Her ocean-blue eyes flooded with tears. She tried to speak. As if she were choking, her hand clutched at her throat.
I had disrespected her feelings. My jaw hung loose; my mouth agape. I felt that I was slowly sinking inside of myself. I realised that she was helpless—a fish out of water. I stared in great horror at what I had done. Finally I flinched away and stumbled as I stood. I muttered angrily, to myself, to the world, to everything—
“Well, all right, then! If you will be that way!” I swallowed my sobs and pushed her forcefully back into the water. Unexpectedly she fell rigidly and crashed heavily into the peak of a large wave. And my reaction too slow to catch her again, powerlessly, I watched her sink. Her hair floated up around her head and her arms trailed after her as she disappeared. Her eyes were fixated on mine. Her mouth opened as if to say something. I watched her thin wilting shape as it dimmed, deepening in blue. A wave fell over her face. She was pulled away into darkness and she was gone. I had upset her serenity. Perhaps she had drowned by being out of the water. I could not know. My mind was white, numb, and filled with a high-pitched note.

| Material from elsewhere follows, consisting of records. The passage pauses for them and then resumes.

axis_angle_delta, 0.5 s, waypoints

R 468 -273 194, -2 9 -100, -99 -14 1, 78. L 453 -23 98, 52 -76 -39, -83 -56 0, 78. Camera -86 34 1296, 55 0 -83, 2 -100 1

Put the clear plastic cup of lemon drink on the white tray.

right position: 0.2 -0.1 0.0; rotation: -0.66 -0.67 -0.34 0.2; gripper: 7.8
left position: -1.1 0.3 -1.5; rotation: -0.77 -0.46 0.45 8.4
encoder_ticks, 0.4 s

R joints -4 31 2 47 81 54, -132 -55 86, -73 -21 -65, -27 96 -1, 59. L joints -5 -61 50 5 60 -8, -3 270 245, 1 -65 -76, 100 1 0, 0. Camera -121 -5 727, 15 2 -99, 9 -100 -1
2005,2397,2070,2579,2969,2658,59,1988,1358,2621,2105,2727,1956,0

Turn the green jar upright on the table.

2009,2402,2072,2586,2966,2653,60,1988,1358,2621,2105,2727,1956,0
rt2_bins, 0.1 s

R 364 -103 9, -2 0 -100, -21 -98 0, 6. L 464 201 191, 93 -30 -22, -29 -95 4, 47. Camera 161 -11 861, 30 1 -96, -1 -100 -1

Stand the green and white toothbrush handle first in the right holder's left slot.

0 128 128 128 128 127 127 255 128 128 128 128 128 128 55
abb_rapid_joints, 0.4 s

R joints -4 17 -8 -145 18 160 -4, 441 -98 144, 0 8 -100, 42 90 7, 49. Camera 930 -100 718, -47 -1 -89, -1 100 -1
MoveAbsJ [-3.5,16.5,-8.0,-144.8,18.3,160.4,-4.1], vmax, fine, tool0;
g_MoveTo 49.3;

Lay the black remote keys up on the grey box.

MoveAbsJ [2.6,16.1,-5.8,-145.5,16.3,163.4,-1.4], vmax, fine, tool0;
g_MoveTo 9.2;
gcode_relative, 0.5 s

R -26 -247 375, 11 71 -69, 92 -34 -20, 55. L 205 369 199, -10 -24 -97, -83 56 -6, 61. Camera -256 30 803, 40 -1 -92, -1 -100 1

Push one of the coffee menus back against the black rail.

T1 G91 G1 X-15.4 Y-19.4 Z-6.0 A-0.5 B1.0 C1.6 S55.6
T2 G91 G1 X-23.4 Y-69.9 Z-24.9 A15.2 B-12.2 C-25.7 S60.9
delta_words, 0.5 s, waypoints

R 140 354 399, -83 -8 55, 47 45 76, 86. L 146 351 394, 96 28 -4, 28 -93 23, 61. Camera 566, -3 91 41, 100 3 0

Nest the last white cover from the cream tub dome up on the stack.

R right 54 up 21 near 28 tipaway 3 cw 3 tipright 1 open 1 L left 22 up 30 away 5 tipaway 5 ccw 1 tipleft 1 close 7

I stumbled up the beach. My eyes were wet. My dreams were lost. I was too late. I thought that my heart had broken with her spell. My breaths were short warm gasps. “It should never have been this way,” my voice cracked, as fluid dripped from my nose to my chin. “It should never have been this problematical.” I should never have reacted the way that I did. I asked too much of her. I sighed, dazed, trying escape the event by separating my feelings from my thoughts. I attempted to focus on the fact that the blue sky existed, but lapsed into the thought—‘I should never have acted so conceited.’ I drowned her. Gone forever. ‘I am a horrible person,’ I concluded. How could I have tried to stop a wave from breaking? How could I have hoped to hold the water of the sea in my hands? I shivered and shook. “Get out of my mind,” I growled.